Two days after Thanksgiving the Skagit River is in flood mode.
In the photo that would be my great nephew, Spencer Jack, and an un-identified girl friend playing in the Skagit River, which is currently flooding Lion's Park at the north end of Mount Vernon's downtown.
I do not know if the Skagit is expected to reach a flood level high enough to trigger the first test of Mount Vernon's new flood wall.
For some reason I thought Lion's Park was also protected by the new flood wall. Clearly I was in error.
This would appear to be, currently, a very mild flood.

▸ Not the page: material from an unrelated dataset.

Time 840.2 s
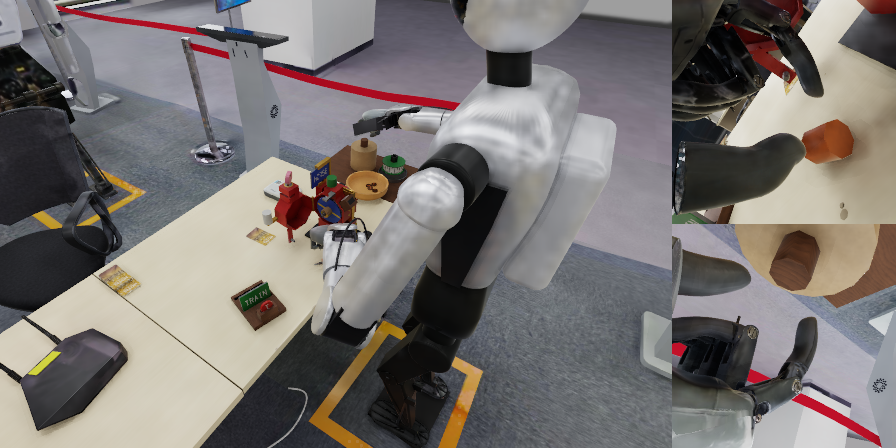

I remember a Thanksgiving Weekend Flood of the Skagit River, back in the last decade of the previous century. Hundreds of people, including the National Guard, worked through the night to build a sand bag flood wall to save downtown Mount Vernon from a record breaking flood.
But, just as the river began to crest, with a huge crowd on high ground watching the expected calamity, suddenly, just as the river began to go over the wall of sand bags, it dropped a foot. A miraculous Act of God? I'm sure that is what some thought.
But soon sirens began wailing and the news spread that the Skagit River dike had breached downriver from downtown Mount Vernon, flooding Fir Island with a catastrophic wall of water.
When the flood subsided the breach was repaired. And then two weeks later it happened again. Another record breaking flood.
I hope Mount Vernon's new flood wall does what it is expected to do, which is keep downtown Mount Vernon dry.
1 comment:
Lions Park is protected by the flood wall.
Photo appears to have been taken from the Edgewater Park.
Edgewater Park is west of the river.